Márcia contou à sua mãe a desventura de uma companheira: a menina estava querendo namorar um menino, mas o menino não estava dando bola. Chegava a virar as costas. E disse Márcia: “Mas eu ensinei pra ela como a gente arranja namorado”.
A mãe pediu uma explicação e Márcia deu a seguinte receita para se pegar namorado:
“Você telefona às quatro horas para a casa dele: faz de conta que ele não está. Então, se ele não está, é porque a mãe dele pediu pra ele ir na padaria comprar pão. Então você pede dinheiro à sua mãe pra ir comprar pão na padaria e diz pra ela que você tem muito cuidado com os automóveis para ela não ficar com medo de você morrer atropelada. Aí, você vai primeiro no escritório de seu pai e pega um livro de filosofia. Você põe o livro debaixo do braço, mas com a capa escondida para ninguém ver o nome do livro.

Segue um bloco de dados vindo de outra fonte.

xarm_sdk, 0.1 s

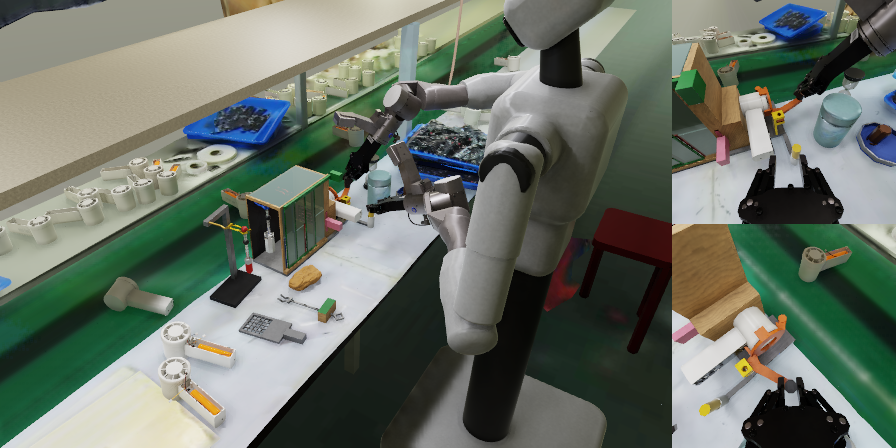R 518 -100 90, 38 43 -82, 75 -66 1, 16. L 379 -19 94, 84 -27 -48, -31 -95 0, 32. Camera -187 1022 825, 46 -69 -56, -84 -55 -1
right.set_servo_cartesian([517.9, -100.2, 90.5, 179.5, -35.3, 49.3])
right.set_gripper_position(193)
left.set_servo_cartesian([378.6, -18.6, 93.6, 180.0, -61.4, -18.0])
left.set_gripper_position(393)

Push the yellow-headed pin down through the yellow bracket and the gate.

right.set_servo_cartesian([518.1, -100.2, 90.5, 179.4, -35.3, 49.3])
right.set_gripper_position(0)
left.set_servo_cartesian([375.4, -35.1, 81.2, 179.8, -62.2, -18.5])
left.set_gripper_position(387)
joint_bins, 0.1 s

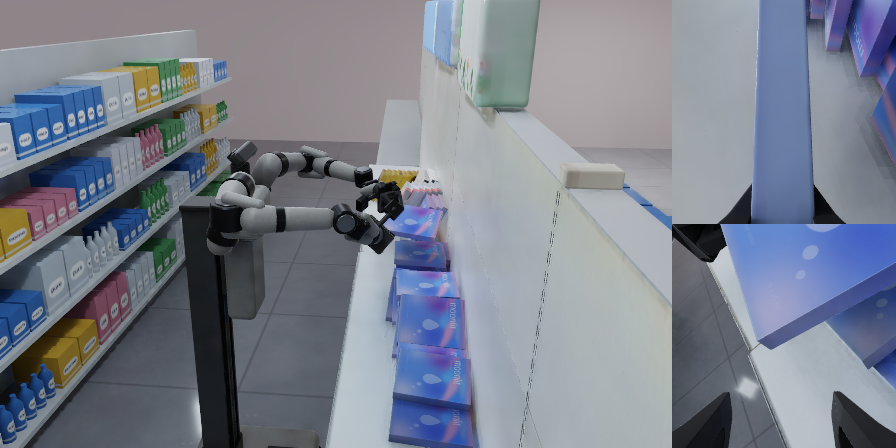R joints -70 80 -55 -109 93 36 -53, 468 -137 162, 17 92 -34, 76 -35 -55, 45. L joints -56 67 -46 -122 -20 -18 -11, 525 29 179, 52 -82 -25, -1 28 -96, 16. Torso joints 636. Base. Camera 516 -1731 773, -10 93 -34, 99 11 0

Você vai andando pela calçada, fingindo de distraída e, aí, você encontra o menino, que vem voltando da padaria. Quando ele vê você, ele vê que você está com um livro e pensa que é livro de história. Então, ele para e pergunta: “Que livro é esse?” Você então vira o livro e diz: é livro de filosofia. Ele não sabe o que é filosofia e pergunta pra você: “O que é filosofia?” Aí, você começa a explicar pra ele o que é filosofia e ele começa a te namorar”.
A essa altura, Márcia interrompeu sua receita de apanhar namorado e perguntou para a mãe, que a escutava e olhava aturdida:
— Mamãe, o que é mesmo filosofia?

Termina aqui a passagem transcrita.